Но мистер Веврик не боялся Бога.
— Золотой ты мой добытчик, — кричал он сыну, — я на тебя больше не стану горбатиться… Сам будешь содержать свою Роуз… Сам…
Джорджи, словно ребенка, обнял большой рукой свою маленькую перепуганную жену и перебил разгневанного отца.
— Never mind, paps
[92]
, — беззаботно сказал он, — я скоро найду какую-нибудь работу. Вот увидишь! Для Роуз я все сделаю…
— You are a honey, a sweetheart
[93]
, — жарко промурлыкала маленькая женушка и вцепилась наманикюренными ноготками в коротковатый рукав его зеленого свитера. — Никто меня у тебя не отнимет… Никто.

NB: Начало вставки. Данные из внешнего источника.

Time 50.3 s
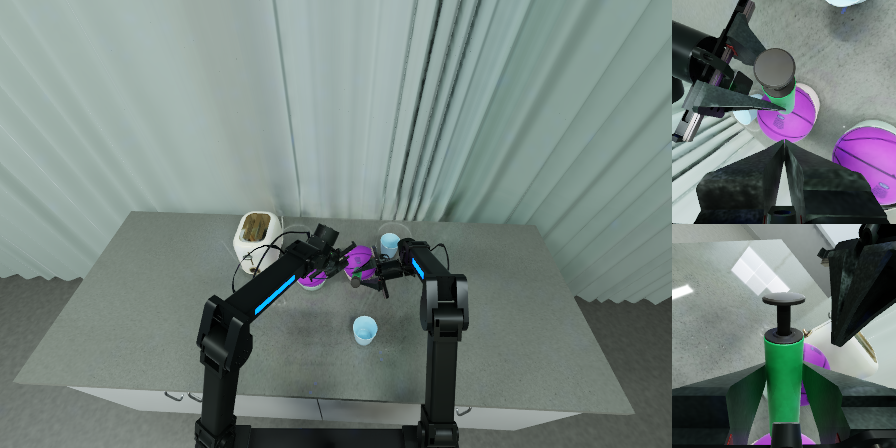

С женушкой в одной руке и недоеденным яблоком в другой Джорджи покинул родительский подвал.
3
Еще хуже, чем у себя дома, Джорджи Веврик был принят в доме своих тестя и тещи, когда Роуз привела его, рыжего и долговязого, чтобы получить поздравления. Так же, как продавец металлолома мистер Веврик, из подвала в Ист-Сайде, его сват, мистер Бакалейник, владелец нескольких домов в Аптауне
[94]
, надеялся, что в его семье появится доктор. От своих сыновей он этого не добился. Сколько мистер Бакалейник ни тратил денег на учителей, учиться они не хотели. Но от своей единственной дочери он ждал, что она порадует его мужем-доктором.
В большом, богатом собственном доме, в котором он жил со своей семьей, мистер Бакалейник даже перестал сдавать первый этаж, держа его наготове для зятя-доктора, как только того пошлет Бог.

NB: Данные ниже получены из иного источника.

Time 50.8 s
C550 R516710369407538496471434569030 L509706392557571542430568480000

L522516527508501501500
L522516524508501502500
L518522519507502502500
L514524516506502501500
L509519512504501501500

Но большая квартира в доме мистера Бакалейника пустовала не для какого-то зятя вообще. У мистера Бакалейника были свои виды.

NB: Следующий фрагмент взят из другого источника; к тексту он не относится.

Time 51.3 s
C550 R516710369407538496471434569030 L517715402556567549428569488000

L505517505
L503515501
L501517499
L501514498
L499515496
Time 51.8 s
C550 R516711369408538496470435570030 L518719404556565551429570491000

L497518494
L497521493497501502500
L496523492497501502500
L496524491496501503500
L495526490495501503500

В синагоге «Шаарей Ерушалаим»
[95]
, где мистер Бакалейник уже долгое время был президентом
[96]
, молился преподобный Финкельштейн, чернявый, пронырливый человечек, который у себя на родине, в Литве, был маклером и шадхеном, а в Нью-Йорке стал распорядителем свадеб и моэлем и поэтому титуловал себя «преподобный». Вот у этого-то преподобного Финкельштейна, чей язык был так же остер, как и его нож для обрезания, был сын-доктор, только что окончивший курс и работавший врачом в приличной больнице. Преподобный Финкельштейн благодаря знакомству с врачами и медицинскими сестрами тех больниц, где он делал обрезания, добился того, чтобы его сын быстро получил место в больнице, и не абы в какой, а в большой, известной, такой, в которой можно сделать хорошую карьеру.